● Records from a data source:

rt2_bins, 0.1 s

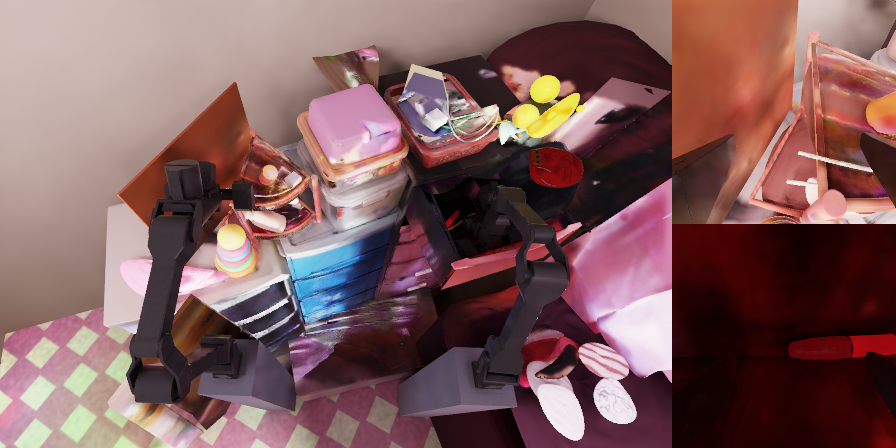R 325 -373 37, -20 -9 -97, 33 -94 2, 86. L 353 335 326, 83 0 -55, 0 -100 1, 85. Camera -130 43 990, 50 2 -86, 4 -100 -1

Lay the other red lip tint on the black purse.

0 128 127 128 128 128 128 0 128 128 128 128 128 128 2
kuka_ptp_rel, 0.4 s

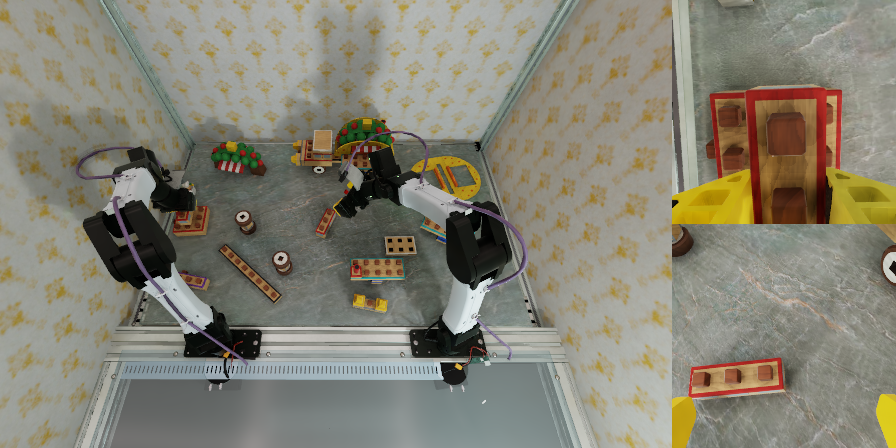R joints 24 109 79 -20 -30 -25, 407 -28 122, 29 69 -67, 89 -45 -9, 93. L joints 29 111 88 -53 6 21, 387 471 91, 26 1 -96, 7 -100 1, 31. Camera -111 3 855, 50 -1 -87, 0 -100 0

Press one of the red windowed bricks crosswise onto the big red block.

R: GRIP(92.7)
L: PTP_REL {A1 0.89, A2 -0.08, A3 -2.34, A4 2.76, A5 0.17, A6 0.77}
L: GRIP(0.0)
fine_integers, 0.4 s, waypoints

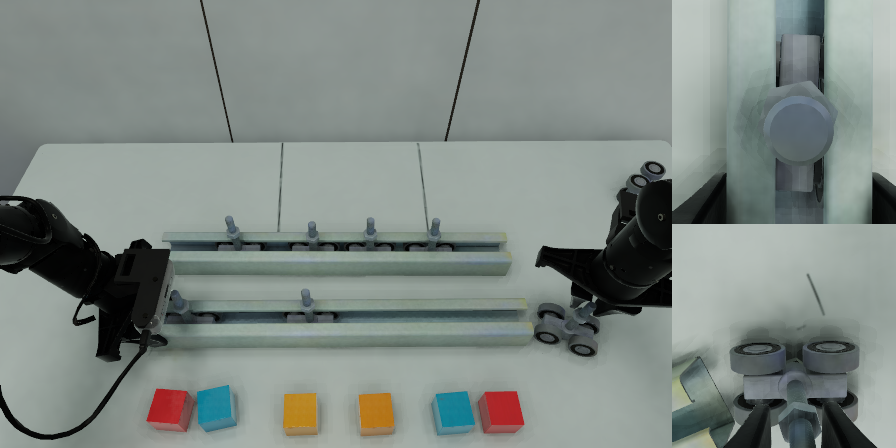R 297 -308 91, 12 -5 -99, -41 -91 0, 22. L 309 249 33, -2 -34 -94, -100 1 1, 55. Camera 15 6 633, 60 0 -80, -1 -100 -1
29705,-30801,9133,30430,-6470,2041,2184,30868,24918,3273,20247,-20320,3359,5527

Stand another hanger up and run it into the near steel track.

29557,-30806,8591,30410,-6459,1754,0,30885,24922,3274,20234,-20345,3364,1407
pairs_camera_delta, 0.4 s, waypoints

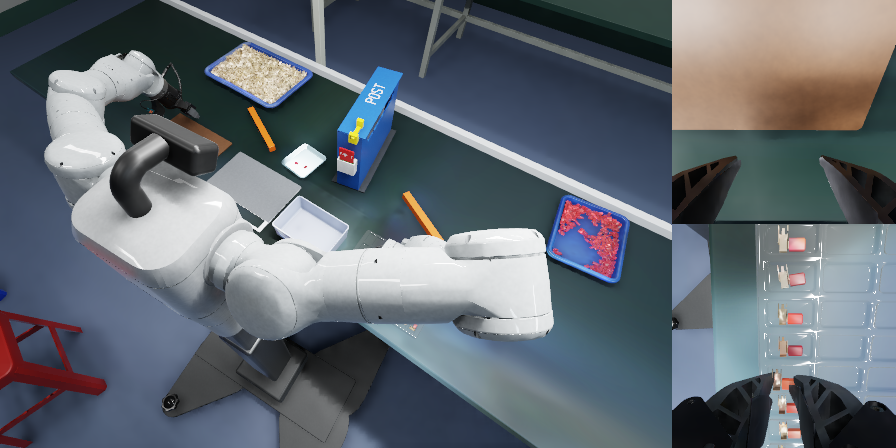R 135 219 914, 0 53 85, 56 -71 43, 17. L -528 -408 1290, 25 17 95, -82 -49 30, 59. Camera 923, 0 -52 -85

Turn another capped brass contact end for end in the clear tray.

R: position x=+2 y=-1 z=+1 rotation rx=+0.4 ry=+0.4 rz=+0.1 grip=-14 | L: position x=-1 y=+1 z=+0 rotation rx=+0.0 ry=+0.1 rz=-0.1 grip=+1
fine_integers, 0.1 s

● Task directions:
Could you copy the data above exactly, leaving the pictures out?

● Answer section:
rt2_bins, 0.1 s

R 325 -373 37, -20 -9 -97, 33 -94 2, 86. L 353 335 326, 83 0 -55, 0 -100 1, 85. Camera -130 43 990, 50 2 -86, 4 -100 -1

Lay the other red lip tint on the black purse.

0 128 127 128 128 128 128 0 128 128 128 128 128 128 2
kuka_ptp_rel, 0.4 s

R joints 24 109 79 -20 -30 -25, 407 -28 122, 29 69 -67, 89 -45 -9, 93. L joints 29 111 88 -53 6 21, 387 471 91, 26 1 -96, 7 -100 1, 31. Camera -111 3 855, 50 -1 -87, 0 -100 0

Press one of the red windowed bricks crosswise onto the big red block.

R: GRIP(92.7)
L: PTP_REL {A1 0.89, A2 -0.08, A3 -2.34, A4 2.76, A5 0.17, A6 0.77}
L: GRIP(0.0)
fine_integers, 0.4 s, waypoints

R 297 -308 91, 12 -5 -99, -41 -91 0, 22. L 309 249 33, -2 -34 -94, -100 1 1, 55. Camera 15 6 633, 60 0 -80, -1 -100 -1
29705,-30801,9133,30430,-6470,2041,2184,30868,24918,3273,20247,-20320,3359,5527

Stand another hanger up and run it into the near steel track.

29557,-30806,8591,30410,-6459,1754,0,30885,24922,3274,20234,-20345,3364,1407
pairs_camera_delta, 0.4 s, waypoints

R 135 219 914, 0 53 85, 56 -71 43, 17. L -528 -408 1290, 25 17 95, -82 -49 30, 59. Camera 923, 0 -52 -85

Turn another capped brass contact end for end in the clear tray.

R: position x=+2 y=-1 z=+1 rotation rx=+0.4 ry=+0.4 rz=+0.1 grip=-14 | L: position x=-1 y=+1 z=+0 rotation rx=+0.0 ry=+0.1 rz=-0.1 grip=+1
fine_integers, 0.1 s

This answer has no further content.